A team of the Department of Inorganic and Organic Chemistry and the Institute of Theoretical and Computational Chemistry of the UB (IQTCUB), together with a research group of biological chemistry of the University of Oxford, have synthetized carbohydrates with enzymes.
Barcelona/Spain — Sugar or carbohydrate synthesis is important for the development of diagnostic tests, vaccines and new drugs. Sugar or carbohydrate synthesis in the laboratory (conventional chemical synthesis) is usually expensive and requires a lot of work; therefore lots of efforts have been made over the last years to do so with enzymes, which are natural catalysers. However, the enzymes that synthetize sugar (called glycosyltransferases) are hard to manipulate. This is an obstacle for the development of potential drugs that could be used to treat numerous diseases related to carbohydrate-active enzymes, such as diabetes or certain types of cancer.

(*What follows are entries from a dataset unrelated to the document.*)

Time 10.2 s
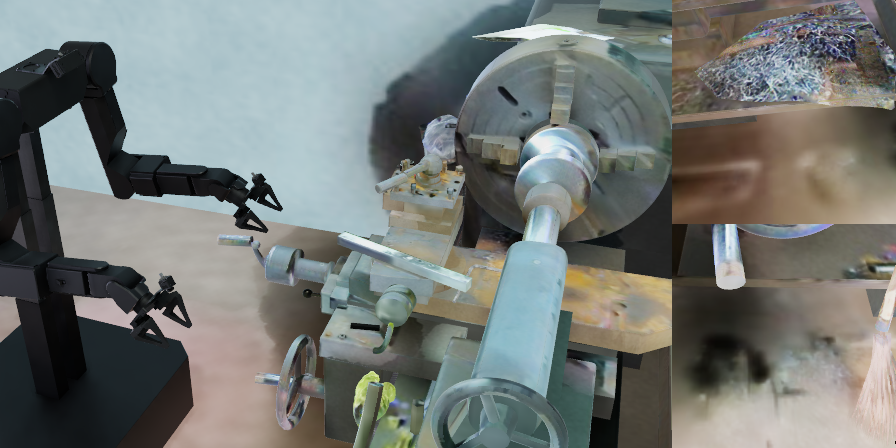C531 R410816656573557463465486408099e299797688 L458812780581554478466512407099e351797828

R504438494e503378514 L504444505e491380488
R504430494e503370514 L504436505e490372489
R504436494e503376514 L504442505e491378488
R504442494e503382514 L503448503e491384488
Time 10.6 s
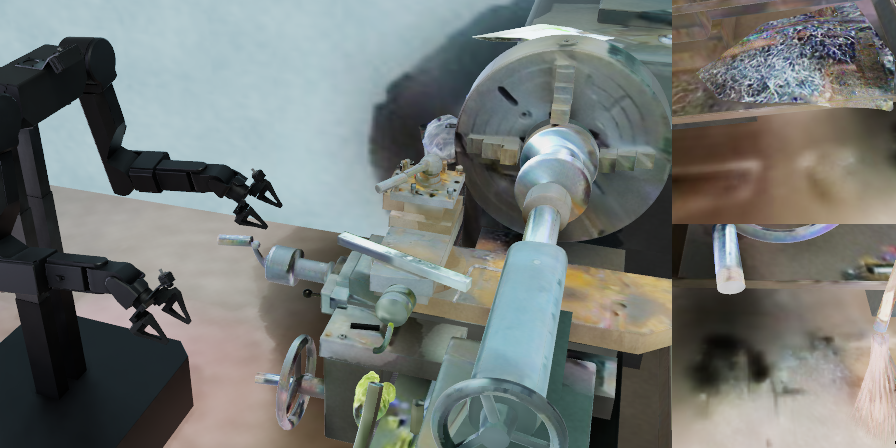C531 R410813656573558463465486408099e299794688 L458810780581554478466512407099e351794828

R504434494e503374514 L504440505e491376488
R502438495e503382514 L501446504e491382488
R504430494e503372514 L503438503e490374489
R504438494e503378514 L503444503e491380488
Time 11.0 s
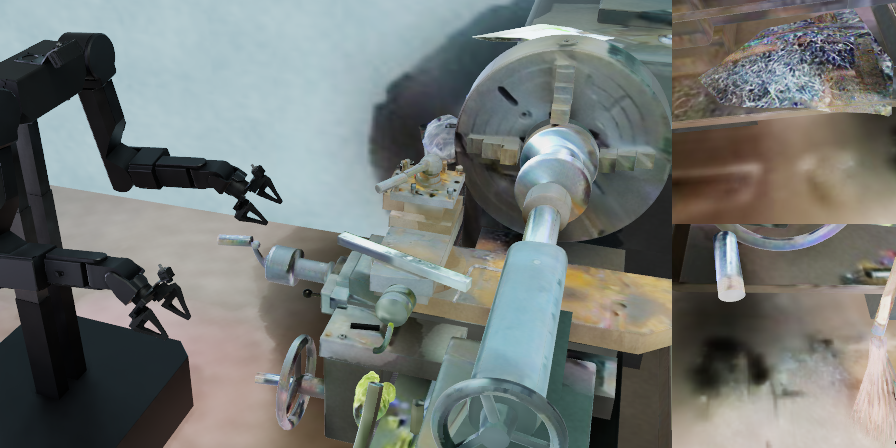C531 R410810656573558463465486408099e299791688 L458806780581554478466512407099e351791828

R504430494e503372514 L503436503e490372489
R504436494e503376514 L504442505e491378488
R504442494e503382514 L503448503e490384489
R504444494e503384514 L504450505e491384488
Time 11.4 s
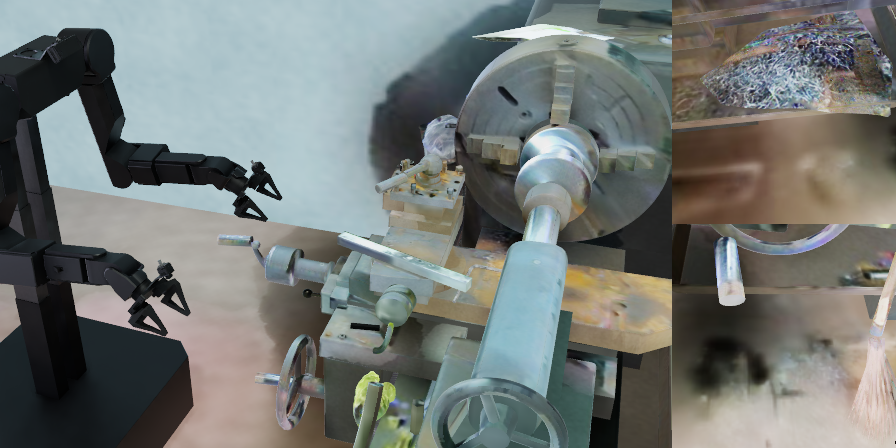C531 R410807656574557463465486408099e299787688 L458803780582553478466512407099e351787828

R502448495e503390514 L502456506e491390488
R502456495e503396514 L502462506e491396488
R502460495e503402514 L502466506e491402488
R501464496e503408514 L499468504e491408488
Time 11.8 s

Nowadays the classic idea of carbohydrates being a source of energy has changed. People know now that carbohydrates play an essential role in many molecular processes in the cell, from detecting pathogenic agents to cellular communication or anti-inflammatory response. Therefore there is a great interest in the design of drugs that copy the structure of carbohydrates, since they would be easily assimilated and recognized by a part of the biological receptor system.

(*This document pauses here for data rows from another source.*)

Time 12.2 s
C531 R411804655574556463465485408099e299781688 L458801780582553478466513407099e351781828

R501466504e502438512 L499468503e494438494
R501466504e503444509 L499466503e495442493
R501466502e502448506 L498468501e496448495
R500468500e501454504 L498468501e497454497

New enzymes that go from degrading to synthetizing carbohydrates
Now the teams of the University of Barcelona and Oxford have found the way to modify an enzyme (glycosidase) which usually degrades carbohydrates (it catalyses the hydrolysis in glycosidic bonds) so that it acts reversely and synthetises carbohydrates. “Moreover, this synthesis has been reached with a new reaction that had not been observed in glycosidase yet. This is a variation from a reaction called front-face or SNi-like” says Carme Rovira. “The advantage of this reaction in glycosidase –continues the researcher- is that it makes the synthesis in a clean way, without almost causing hydrolysis residues and using economically viable substrates (sugar)”.
“Basically, we used our experience with enzymes that synthetize carbohydrates to apply the reaction to one side in other enzymes with more biotechnological possibilities” concluded the researcher. Her team discovered the molecular bases of the one side mechanism in enzymes in 2001.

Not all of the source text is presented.